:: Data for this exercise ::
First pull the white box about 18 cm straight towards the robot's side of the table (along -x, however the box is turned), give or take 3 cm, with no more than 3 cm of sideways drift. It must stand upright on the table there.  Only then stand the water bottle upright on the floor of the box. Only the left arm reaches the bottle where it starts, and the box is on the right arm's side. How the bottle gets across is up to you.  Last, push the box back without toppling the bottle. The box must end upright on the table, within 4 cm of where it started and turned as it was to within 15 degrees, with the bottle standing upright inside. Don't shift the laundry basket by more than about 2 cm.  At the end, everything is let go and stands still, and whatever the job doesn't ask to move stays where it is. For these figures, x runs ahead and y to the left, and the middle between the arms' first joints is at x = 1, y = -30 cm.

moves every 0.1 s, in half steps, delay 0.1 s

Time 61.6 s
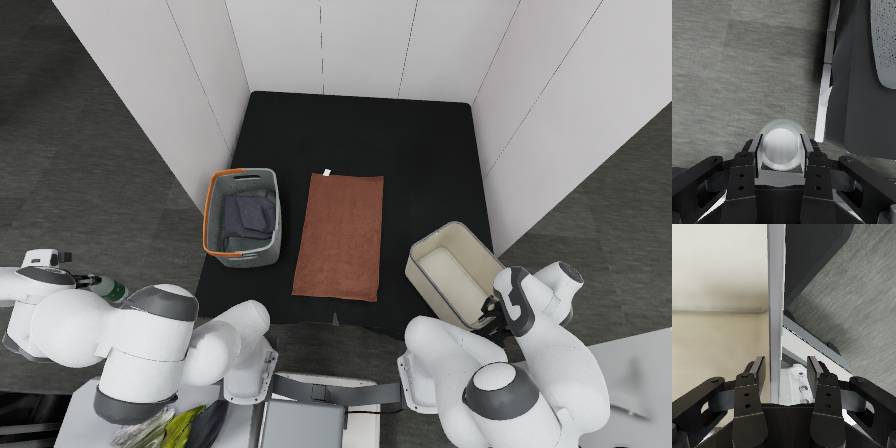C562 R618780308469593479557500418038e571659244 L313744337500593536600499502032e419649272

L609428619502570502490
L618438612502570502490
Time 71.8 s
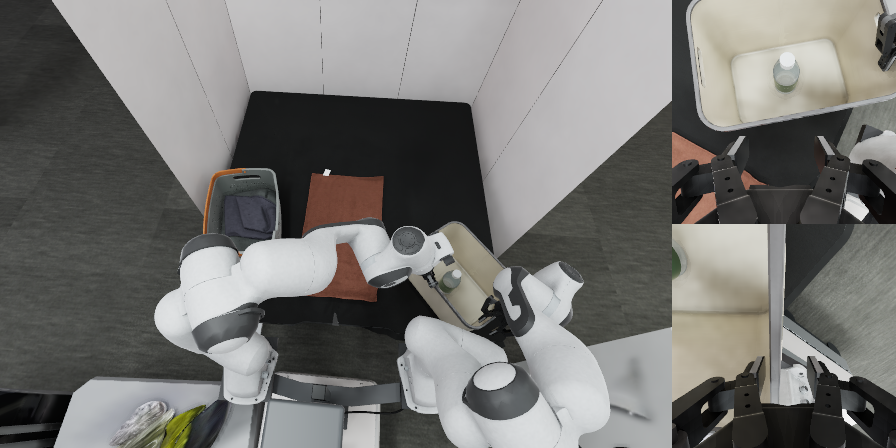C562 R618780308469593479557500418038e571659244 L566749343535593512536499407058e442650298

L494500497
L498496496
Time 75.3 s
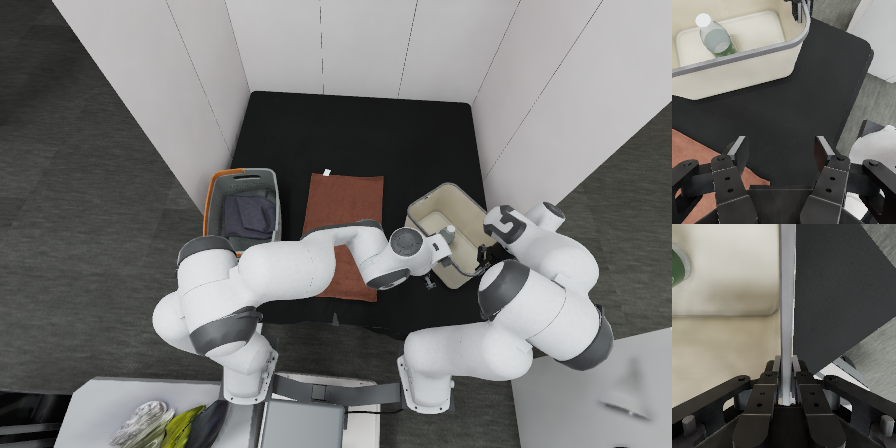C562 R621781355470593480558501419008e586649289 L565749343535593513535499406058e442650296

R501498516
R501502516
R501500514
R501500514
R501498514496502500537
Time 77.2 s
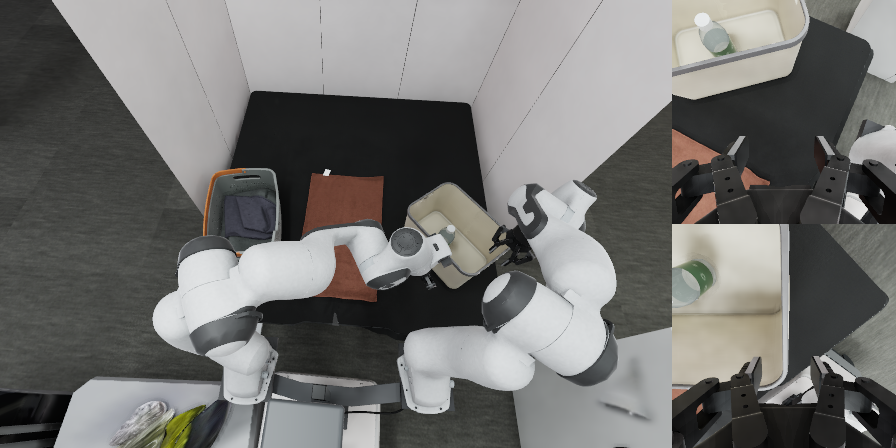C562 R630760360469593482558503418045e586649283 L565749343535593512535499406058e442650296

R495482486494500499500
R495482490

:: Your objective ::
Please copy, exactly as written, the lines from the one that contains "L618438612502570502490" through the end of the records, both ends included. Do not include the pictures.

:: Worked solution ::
L618438612502570502490
Time 71.8 s
C562 R618780308469593479557500418038e571659244 L566749343535593512536499407058e442650298

L494500497
L498496496
Time 75.3 s
C562 R621781355470593480558501419008e586649289 L565749343535593513535499406058e442650296

R501498516
R501502516
R501500514
R501500514
R501498514496502500537
Time 77.2 s
C562 R630760360469593482558503418045e586649283 L565749343535593512535499406058e442650296

R495482486494500499500
R495482490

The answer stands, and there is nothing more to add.